Large tooth from new carnivore.

We long suspected there was at least one other large meat eater (at least the size of Suchomimus, 36-feet long) on the scene 110 million years ago because we have on many occasions found its dagger-shaped teeth. These flattened teeth look very different from Suchomimus teeth. Suchomimus teeth resemble crocodile teeth - they are cylindrical in cross-section and hook-shaped - well suited for catching fish.  In fact, the only way to be sure you have a Suchomimus tooth and not a crocodile tooth is to examine the edges for very small serrations, like the serrations found on the teeth of predatory dinosaurs like Tyrannosaurus.


Pelvic bone of a new 110 million year old predatory dinosaur.

We are zeroing in on the animal, but are only beginning to make out what it looked like. It probably wasn't as common or didn't frequent the river habitat as much as Suchomimus. The flattened teeth with the wrinkled enamel, and the shape of the skull bone over the eye gave us an early clue that we might be dealing with a fore-runner of Africa's tyrant dinosaur, Carcharodontosaurus, a huge dinosaur that lived 90 million years ago.

One of Gabrielle Lyon's finds while at Camp 1 confirmed these suspicions. We now have several jaw bones with teeth in place, a pelvic girdle, vertebrae - all consistent with an animal that grew to the size of Suchomimus, one that may be an early relative of Carcharodonotosaurus.

We are very excited about this new dinosaur- it would be nice to find more of this theropod, but it is very rare.

NIGERSAURUS

 
The Nigersaurus was a 600 tooth plant eater with shovel shaped head. The team has trenched around this Nigersaurus fossil
and it is ready for a plaster jacket.

One of the most satisfying outcomes of Camp 1 is that we have filled out the skeleton of Nigersaurus, the 600-toothed plant eater we have come to know from our previous discoveries. We are missing only a few bones of the skull, feet and the tip of the tail.

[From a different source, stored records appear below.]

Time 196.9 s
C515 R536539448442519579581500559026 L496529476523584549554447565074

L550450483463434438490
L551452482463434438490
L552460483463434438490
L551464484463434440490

Nigersaurus we now know, is a relative of North America's Jurassic Diplodocus.  It used to be thought that Diplodocus and all of its close relatives (the diplodocoids) died out at the end of the Jurassic. We now know that the group did not go entirely extinct.  One group of these long-necked plant eaters survived into the Cretaceous period on southern continents  like Africa. Nigersaurus  - with its absolutely bizarre jaw adaptations - will shortly be the best known of these Cretaceous descendents.


Partial jaw of a juvenile Nigersaurus.

Nigersaurus was not a very large sauropod as sauropods go. It probably reached a maximum size of  50 feet in length. The discovery of a tiny jaw of a Nigersaurus hatchling, however, was quite a surprise!  All dinosaurs hatched from eggs, and even sauropods like Nigersaurus started out quite small.

We have more than half the field season ahead of us, but as you can imagine with this kind of an exciting start, we are already contemplating how we will prepare, study, describe and announce these new findings.  Many of them will be named as new species and together are giving us the most complete picture of life on Africa during 110 million years ago.